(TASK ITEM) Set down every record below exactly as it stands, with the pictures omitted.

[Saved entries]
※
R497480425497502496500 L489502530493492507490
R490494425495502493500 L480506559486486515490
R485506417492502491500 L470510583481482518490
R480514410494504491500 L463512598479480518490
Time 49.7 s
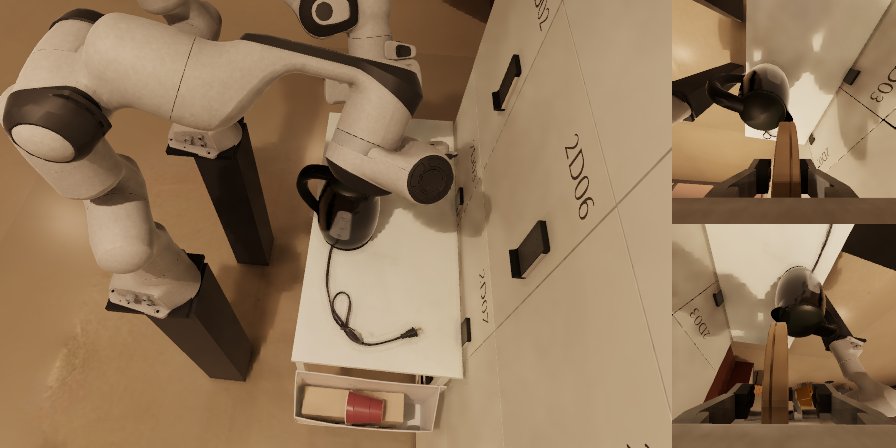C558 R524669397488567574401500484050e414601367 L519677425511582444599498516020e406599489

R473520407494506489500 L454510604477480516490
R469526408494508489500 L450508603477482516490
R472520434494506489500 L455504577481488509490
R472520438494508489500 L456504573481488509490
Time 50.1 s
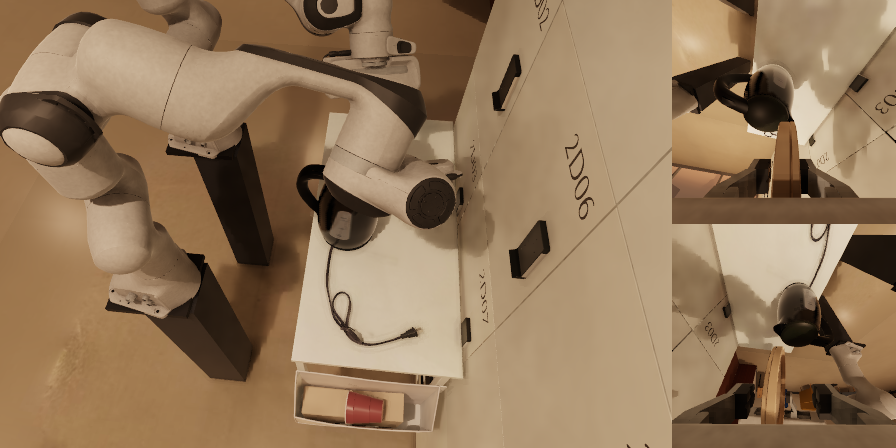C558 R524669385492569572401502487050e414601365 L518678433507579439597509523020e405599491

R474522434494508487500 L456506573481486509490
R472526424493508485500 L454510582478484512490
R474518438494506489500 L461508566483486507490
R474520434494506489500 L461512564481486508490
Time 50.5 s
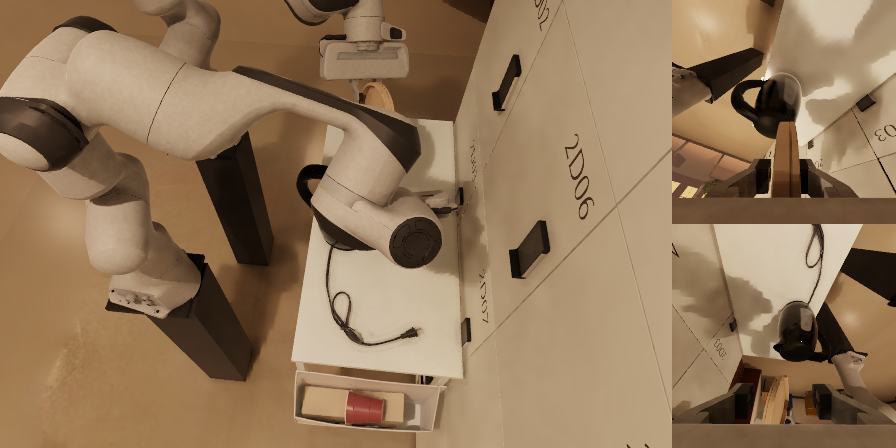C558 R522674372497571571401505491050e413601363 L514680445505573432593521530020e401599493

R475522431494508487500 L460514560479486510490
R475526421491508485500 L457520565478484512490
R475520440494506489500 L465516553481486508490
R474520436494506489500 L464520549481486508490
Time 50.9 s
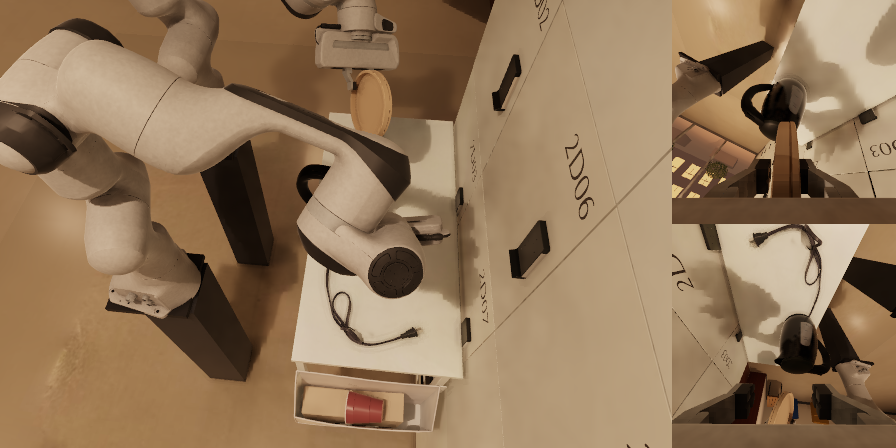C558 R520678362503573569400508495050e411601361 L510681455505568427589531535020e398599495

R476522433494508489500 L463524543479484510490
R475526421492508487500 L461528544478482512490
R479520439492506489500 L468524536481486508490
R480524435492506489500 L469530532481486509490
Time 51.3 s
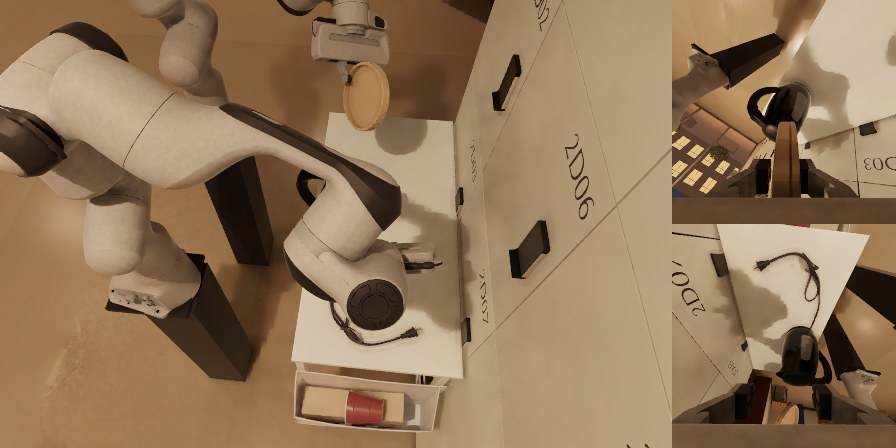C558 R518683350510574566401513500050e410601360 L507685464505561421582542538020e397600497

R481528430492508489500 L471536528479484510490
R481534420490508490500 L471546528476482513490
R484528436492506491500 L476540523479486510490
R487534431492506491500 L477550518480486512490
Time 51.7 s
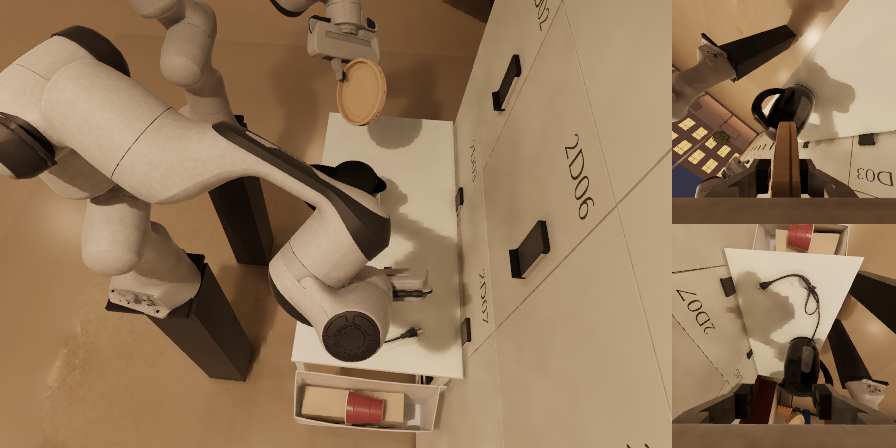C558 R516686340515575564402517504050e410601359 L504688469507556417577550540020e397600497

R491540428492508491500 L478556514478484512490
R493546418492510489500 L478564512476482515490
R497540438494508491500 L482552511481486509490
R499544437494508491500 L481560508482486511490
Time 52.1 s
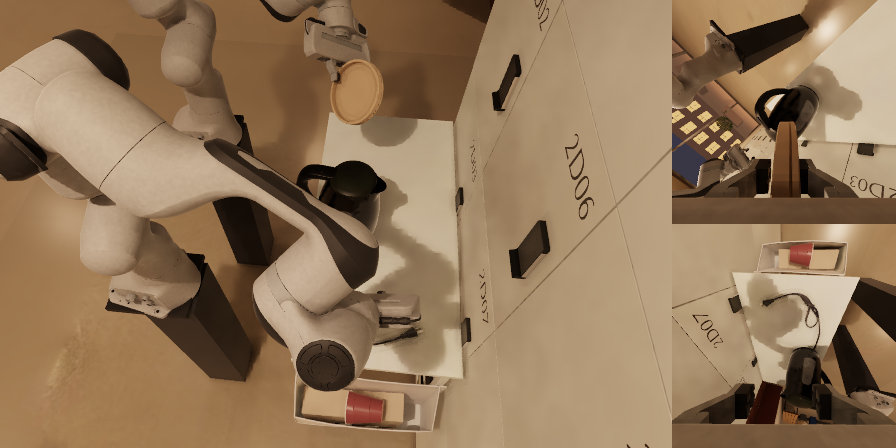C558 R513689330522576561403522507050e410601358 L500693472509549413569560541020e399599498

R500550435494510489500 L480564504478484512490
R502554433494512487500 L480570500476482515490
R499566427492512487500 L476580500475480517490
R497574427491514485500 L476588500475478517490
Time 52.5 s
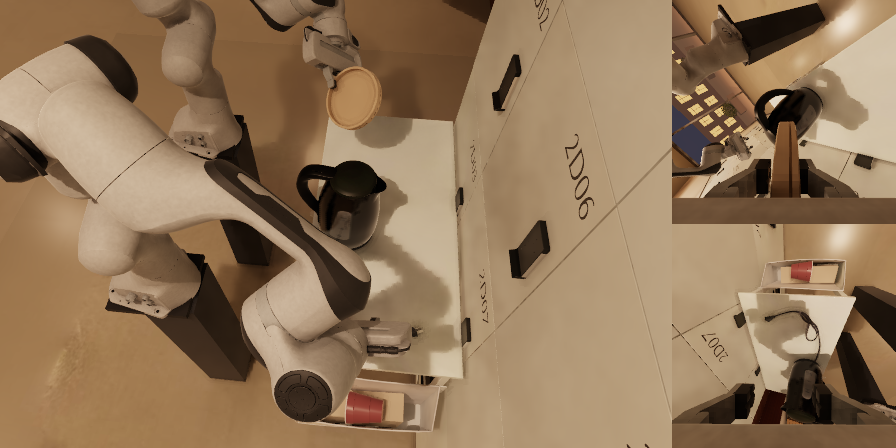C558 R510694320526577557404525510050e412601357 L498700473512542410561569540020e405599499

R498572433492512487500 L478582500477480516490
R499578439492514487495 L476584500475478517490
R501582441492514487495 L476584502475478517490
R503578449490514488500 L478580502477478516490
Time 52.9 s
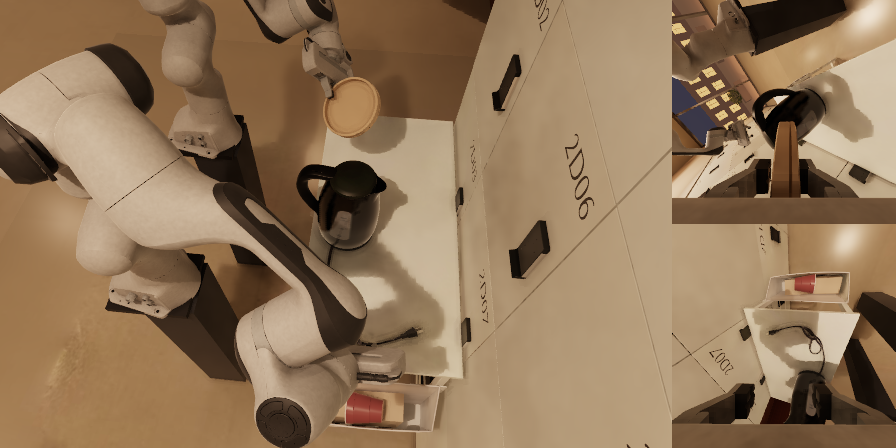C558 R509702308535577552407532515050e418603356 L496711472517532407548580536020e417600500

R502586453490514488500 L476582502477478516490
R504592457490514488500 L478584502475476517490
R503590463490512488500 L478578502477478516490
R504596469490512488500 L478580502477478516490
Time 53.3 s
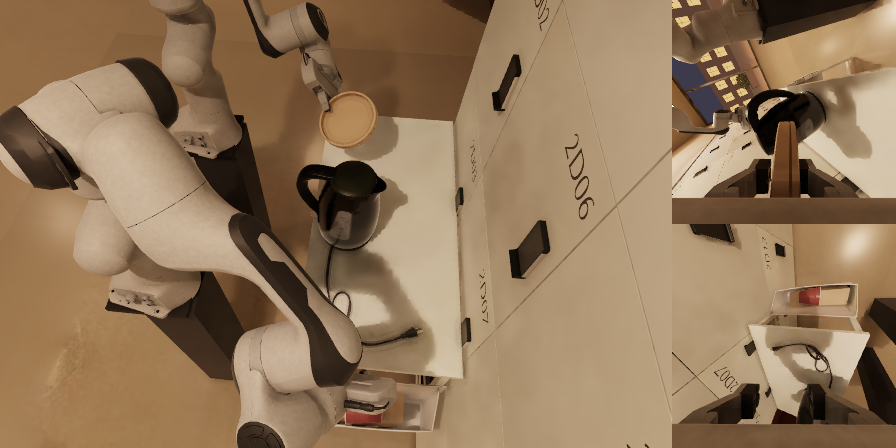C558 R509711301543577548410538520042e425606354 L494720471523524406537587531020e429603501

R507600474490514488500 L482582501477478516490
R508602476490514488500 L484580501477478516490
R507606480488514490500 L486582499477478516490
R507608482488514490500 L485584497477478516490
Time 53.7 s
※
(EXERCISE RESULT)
R497480425497502496500 L489502530493492507490
R490494425495502493500 L480506559486486515490
R485506417492502491500 L470510583481482518490
R480514410494504491500 L463512598479480518490
Time 49.7 s
C558 R524669397488567574401500484050e414601367 L519677425511582444599498516020e406599489

R473520407494506489500 L454510604477480516490
R469526408494508489500 L450508603477482516490
R472520434494506489500 L455504577481488509490
R472520438494508489500 L456504573481488509490
Time 50.1 s
C558 R524669385492569572401502487050e414601365 L518678433507579439597509523020e405599491

R474522434494508487500 L456506573481486509490
R472526424493508485500 L454510582478484512490
R474518438494506489500 L461508566483486507490
R474520434494506489500 L461512564481486508490
Time 50.5 s
C558 R522674372497571571401505491050e413601363 L514680445505573432593521530020e401599493

R475522431494508487500 L460514560479486510490
R475526421491508485500 L457520565478484512490
R475520440494506489500 L465516553481486508490
R474520436494506489500 L464520549481486508490
Time 50.9 s
C558 R520678362503573569400508495050e411601361 L510681455505568427589531535020e398599495

R476522433494508489500 L463524543479484510490
R475526421492508487500 L461528544478482512490
R479520439492506489500 L468524536481486508490
R480524435492506489500 L469530532481486509490
Time 51.3 s
C558 R518683350510574566401513500050e410601360 L507685464505561421582542538020e397600497

R481528430492508489500 L471536528479484510490
R481534420490508490500 L471546528476482513490
R484528436492506491500 L476540523479486510490
R487534431492506491500 L477550518480486512490
Time 51.7 s
C558 R516686340515575564402517504050e410601359 L504688469507556417577550540020e397600497

R491540428492508491500 L478556514478484512490
R493546418492510489500 L478564512476482515490
R497540438494508491500 L482552511481486509490
R499544437494508491500 L481560508482486511490
Time 52.1 s
C558 R513689330522576561403522507050e410601358 L500693472509549413569560541020e399599498

R500550435494510489500 L480564504478484512490
R502554433494512487500 L480570500476482515490
R499566427492512487500 L476580500475480517490
R497574427491514485500 L476588500475478517490
Time 52.5 s
C558 R510694320526577557404525510050e412601357 L498700473512542410561569540020e405599499

R498572433492512487500 L478582500477480516490
R499578439492514487495 L476584500475478517490
R501582441492514487495 L476584502475478517490
R503578449490514488500 L478580502477478516490
Time 52.9 s
C558 R509702308535577552407532515050e418603356 L496711472517532407548580536020e417600500

R502586453490514488500 L476582502477478516490
R504592457490514488500 L478584502475476517490
R503590463490512488500 L478578502477478516490
R504596469490512488500 L478580502477478516490
Time 53.3 s
C558 R509711301543577548410538520042e425606354 L494720471523524406537587531020e429603501

R507600474490514488500 L482582501477478516490
R508602476490514488500 L484580501477478516490
R507606480488514490500 L486582499477478516490
R507608482488514490500 L485584497477478516490
Time 53.7 s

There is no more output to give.